Suppose $R$ is any ring with a finitely generated non-Hopfian right module $M$.

Then the ring $M_2(R)$ of $2\times2$ matrices over $R$ is another example, because it's Morita equivalent to $R$ (or, more explicitly, the $M_2(R)$-module $(M\text{ }M)$ of row vectors with entries from $M$ is a finitely generated non-Hopfian $M_2(R)$-module).

Also $M_2(R)$ is generated as a ring by units: If $X=\{x_i\vert i\in I\}$ is a generating set for $R$ in the strong sense that there is not even a proper nonunital subring of $R$ containing $X$, then it is easy to check that $$Y=\left\{\pmatrix{x_i&1\\1&0}\middle\vert i\in I\right\}\cup\left\{\pmatrix{0&1\\1&0}\right\}$$ is a generating set for $M_2(R)$ consisting of units.

So if $F$ is the free group on the set $Y$, there is a natural surjective ring homomorphism $\mathbb{Z}F\to M_2(R)$, and so we can regard $(M\text{ }M)$ as a finitely generated non-Hopfian right $\mathbb{Z}F$-module.

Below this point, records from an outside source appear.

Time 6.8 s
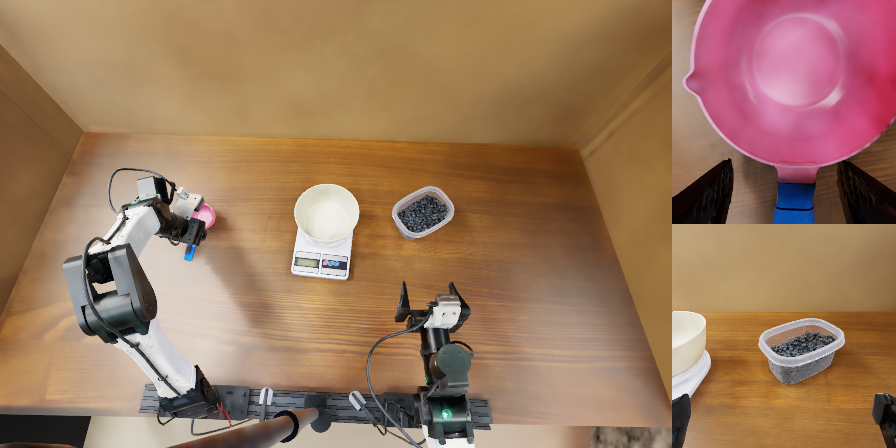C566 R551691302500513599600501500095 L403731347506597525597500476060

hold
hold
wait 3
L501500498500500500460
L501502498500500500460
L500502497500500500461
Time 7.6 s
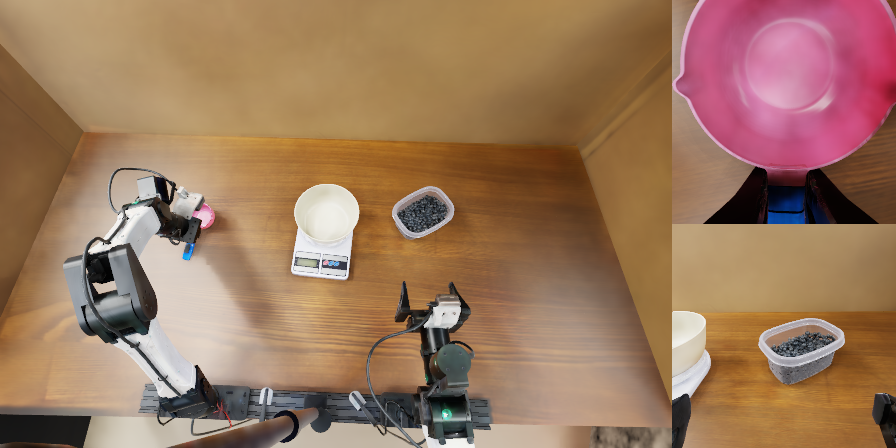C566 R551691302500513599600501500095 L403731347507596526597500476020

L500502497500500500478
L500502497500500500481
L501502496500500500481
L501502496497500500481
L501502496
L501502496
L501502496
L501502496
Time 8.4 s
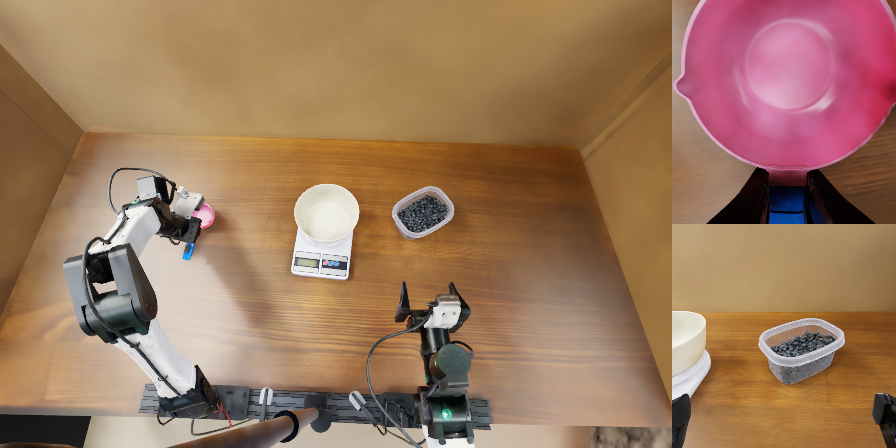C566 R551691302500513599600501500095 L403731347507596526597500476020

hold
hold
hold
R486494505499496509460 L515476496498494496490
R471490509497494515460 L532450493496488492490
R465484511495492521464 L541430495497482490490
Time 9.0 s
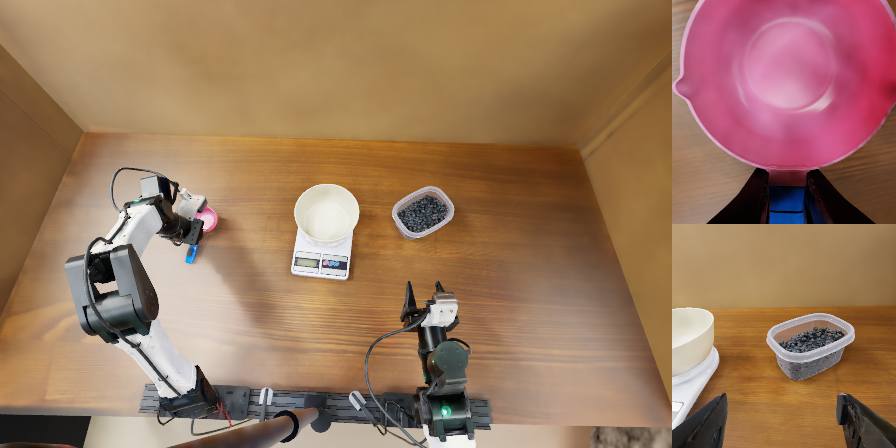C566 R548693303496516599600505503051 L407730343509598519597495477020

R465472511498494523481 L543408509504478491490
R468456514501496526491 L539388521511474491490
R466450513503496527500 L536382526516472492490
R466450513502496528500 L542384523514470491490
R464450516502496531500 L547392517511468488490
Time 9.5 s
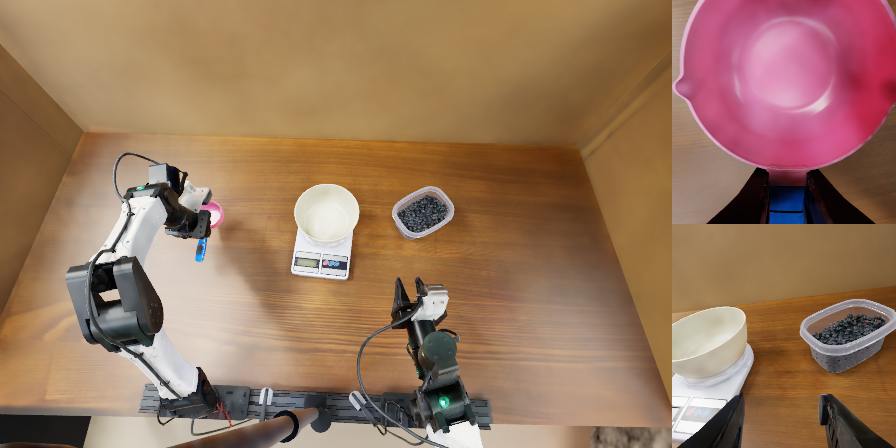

If we take $R$ to be the ring $$R=\mathbb{Z}\left\langle x,y\middle\vert xy=1\right\rangle,$$ then the maps given by left multiplication by $y$ and $x$ exhibit the free right module $R$ as a proper direct summand of itself, and so $R$ is a non-Hopfian module for itself. Since $R$ is generated by two elements, $M_2(R)$ is generated by three units, and so is a quotient of $\mathbb{Z}F$ for $F$ free of rank three.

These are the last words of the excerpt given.